Letztlich kann sie aber hier dahinstehen: Durch die von der Beklagten gewählte Berechnungsweise stellt sich die Klägerin besser als durch die vom Senat bevorzugte Berechnungsart, wie die Probeberechnung der Beklagten vom 12.11.2009 ergeben hat (Seite 85 Gerichtsakte). Somit beschweren die angegriffenen Bescheide die Klägerin auch insoweit nicht.
Die von der Klägerin in der Berufungsinstanz erneut vorgetragenen verfassungsrechtlichen Bedenken teilt der Senat nicht. Insbesondere verstößt § 2 Abs. 9 S. 1 BEEG nach Ansicht des Senats nicht gegen Art. 3 Abs. 1 GG, weil die darin liegende Ungleichbehandlung von selbstständig Tätigen und abhängig Beschäftigten durch hinreichend gewichtige Gründe, (vergleiche zu diesem Maßstab generell BSG, Urteil vom 19.02.2009 – B 10 EG 2/08 R, Juris Rz. 26 mit weiteren Nachweisen) gerechtfertigt ist, insbesondere durch das Interesse der Allgemeinheit und damit auch der Eltergeldberechtigten an sparsamer und effektiver Verwaltung.

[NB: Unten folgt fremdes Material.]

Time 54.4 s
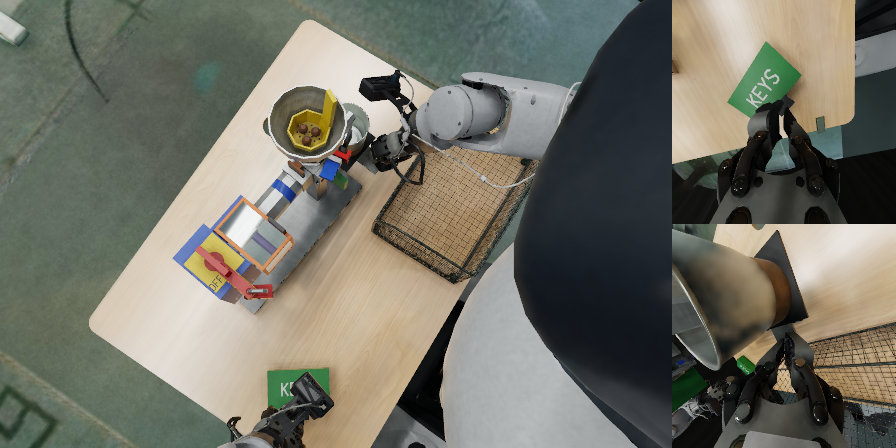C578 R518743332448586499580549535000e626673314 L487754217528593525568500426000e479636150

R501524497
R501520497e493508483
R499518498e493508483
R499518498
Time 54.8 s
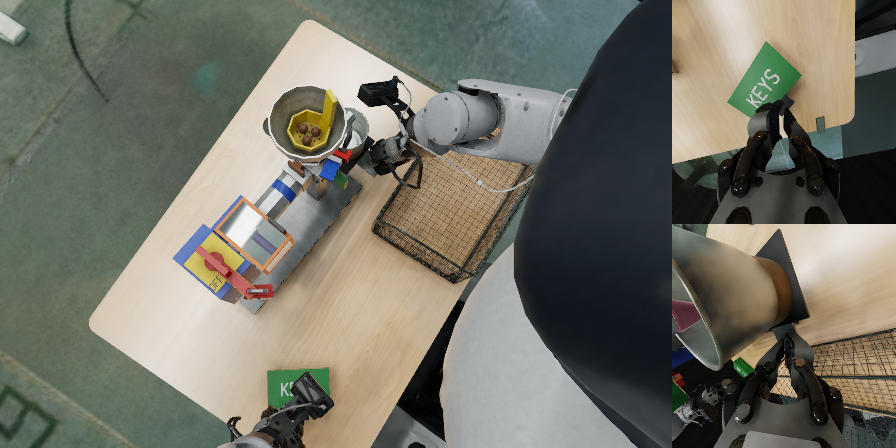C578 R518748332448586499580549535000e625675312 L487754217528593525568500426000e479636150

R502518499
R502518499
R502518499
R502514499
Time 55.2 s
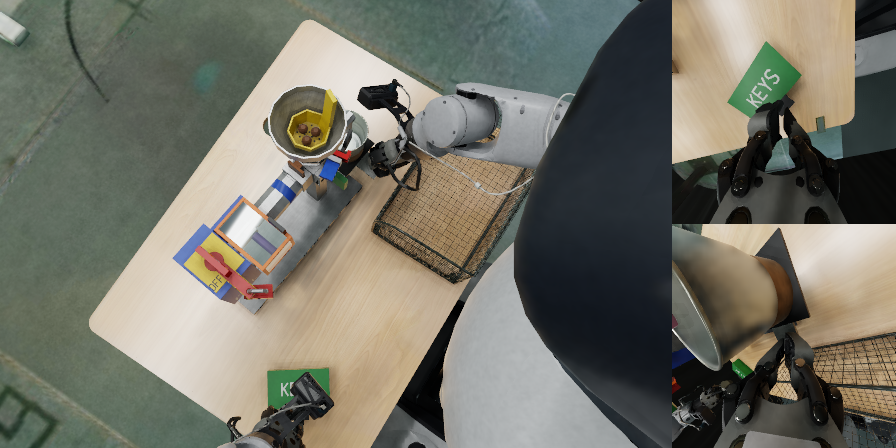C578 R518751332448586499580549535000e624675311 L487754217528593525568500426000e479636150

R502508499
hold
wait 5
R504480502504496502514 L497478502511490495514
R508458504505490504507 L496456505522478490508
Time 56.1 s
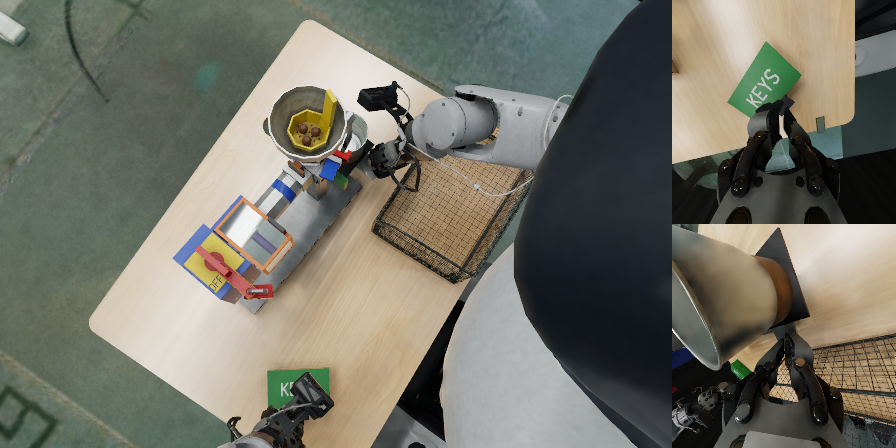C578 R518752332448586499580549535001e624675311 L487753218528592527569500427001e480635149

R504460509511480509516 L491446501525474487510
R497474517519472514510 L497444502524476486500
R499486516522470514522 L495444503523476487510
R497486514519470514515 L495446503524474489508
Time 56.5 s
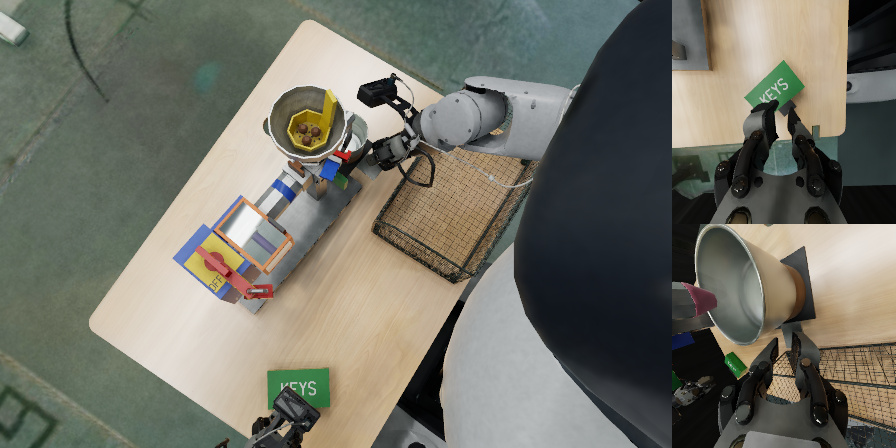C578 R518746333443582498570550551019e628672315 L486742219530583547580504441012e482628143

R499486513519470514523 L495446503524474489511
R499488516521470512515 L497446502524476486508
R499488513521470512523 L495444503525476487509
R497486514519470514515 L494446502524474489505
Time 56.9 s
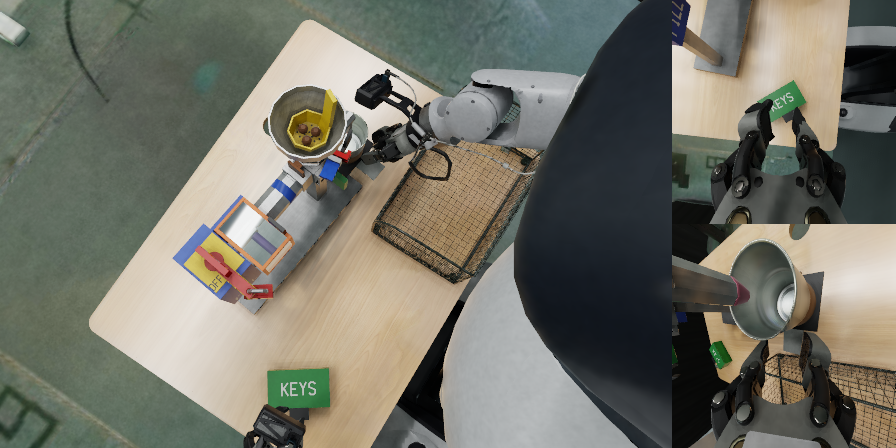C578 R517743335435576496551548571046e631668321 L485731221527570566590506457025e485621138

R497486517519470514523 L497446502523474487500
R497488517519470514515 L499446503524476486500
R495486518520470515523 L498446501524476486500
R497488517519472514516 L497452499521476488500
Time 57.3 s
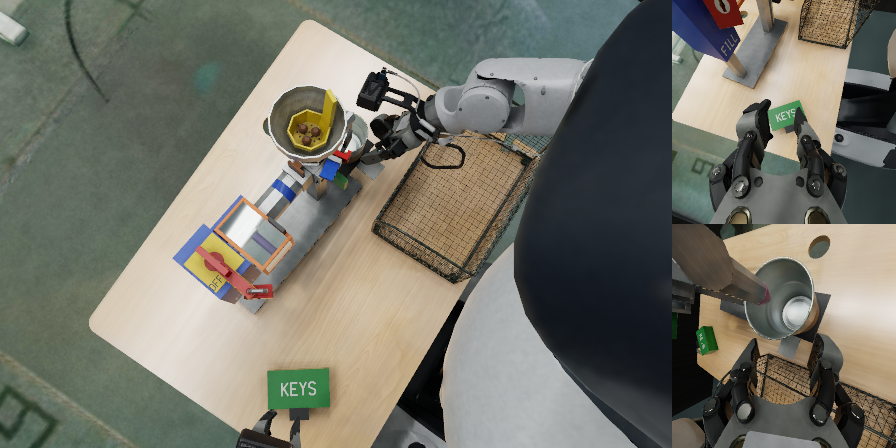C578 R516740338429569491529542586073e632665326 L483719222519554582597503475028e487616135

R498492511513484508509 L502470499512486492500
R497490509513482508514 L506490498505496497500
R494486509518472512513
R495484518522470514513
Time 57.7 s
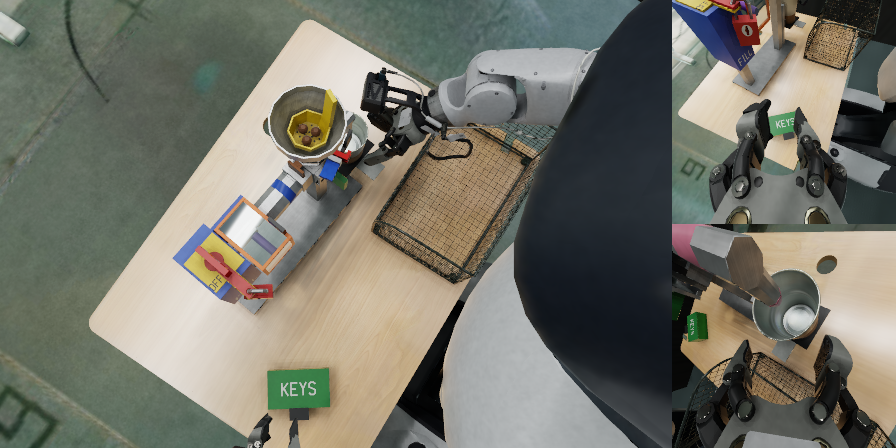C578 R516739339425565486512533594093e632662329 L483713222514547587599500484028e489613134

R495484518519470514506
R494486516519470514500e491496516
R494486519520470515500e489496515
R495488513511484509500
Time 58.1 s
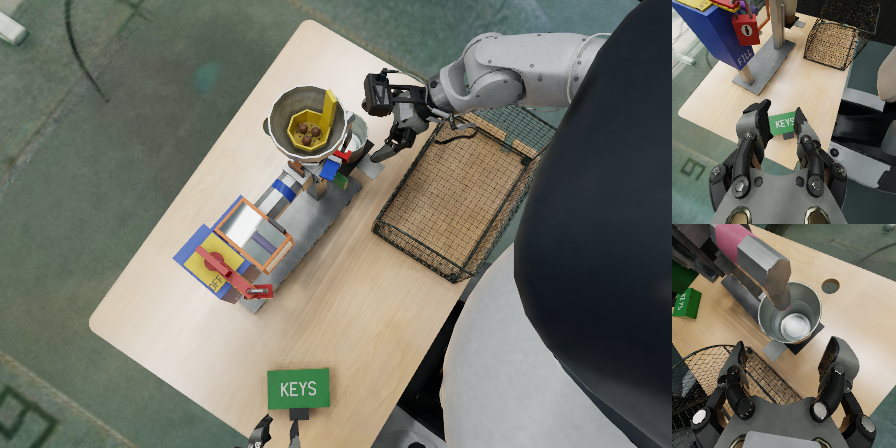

Das Bundessozialgericht hat bei seiner Entscheidung über die Stichtagsregelung des § 27 Abs. 1 BEEG den Aspekt der Verwaltungsvereinfachung und dadurch erzielter Kostenersparnis als Gesichtspunkt anerkannt, der eine Ungleichbehandlung rechtfertigen kann (BEEG Urteil vom 23.01.2008 -B 10 EG 5/07 R, Juris Randnummer 24 ).
Nichts anderes kann für die § 2 Abs. 9 S. 1 BEEG getroffene Ungleichbehandlung von Selbstständigen im Vergleich zu abhängig Beschäftigten gelten.
Bei abhängig Beschäftigten lässt sich das monatliche Einkommen unschwer mit einem Blick auf die Lohnabrechnung des Arbeitgebers feststellen, § 2 Abs. 7 S. 4 BEEG. Bei selbstständig Tätigen ist dagegen der Gewinn ihrer Tätigkeit zugrunde zu legen, wie er sich aus einer mindestens den Anforderungen des § 4 Abs. 3 EStG entsprechenden Berechnung ergibt. Auch im Fall von der selbstständig Tätigen wie der Klägerin, die als Freiberuflerin nach § 18 EStG nicht bilanzpflichtig sind, trifft eine solche Berechnung wertende Feststellungen, die nur mit ausreichender Sachkunde überprüft werden können. Dazu zählt insbesondere die von § 4 Abs. 3 S. 4 EStG angeordnete Befolgung der Vorschriften über die Absetzung für Abnutzung und Substanzverringerung. Ohnehin ist die Ermittlung von Einkommen für einen vom steuerlichen Gewinnermittlungszeitraum abweichenden Zeitraum zumeist mit zusätzlichem Aufwand und mit Unsicherheiten verbunden (BT-Drs. 16/2785, S. 38). Der von nach § 2 Abs. 9 S. 1 BEEG eröffnete Rückgriff auf den vom Finanzamt auf der Grundlage fachkundiger Prüfung erlassenen Steuerbescheid für den abgeschlossenen steuerlichen Veranlagungszeitraum vermeidet zudem Doppelprüfungen und vereinfacht damit die Verwaltungsarbeit insgesamt wesentlich. Das rechtfertigt die Ungleichbehandlung mit abhängig Beschäftigten.
Schließlich stellt der Rückgriff auf den letzten steuerlichen Veranlagungszeitraum die betroffenen Eltern nicht notwendig schlechter. Nach Angaben der Beklagten, die sich mit der allgemeinen Lebenserfahrung deckt, reduzieren werdende Mütter in den letzten 12 Monaten vor der Geburt ihrer selbständigen Tätigkeit oft aus gesundheitlichen Gründen oder im Vorgriff auf die Berufsunterbrechung. In solchen Fällen bedeutet der Rückgriff auf den letzten steuerlichen Veranlagungszeitraum für sie einen Vorteil.
Die Kostenentscheidung ergibt sich aus § 193 SGG und folgt der Entscheidung in der Hauptsache.
Die Revision hat der Senat mit Rücksicht auf das beim BSG im Zeitpunkt der Senatsentscheidung noch anhängige Verfahren B 10 EG 2/09 R zugelassen.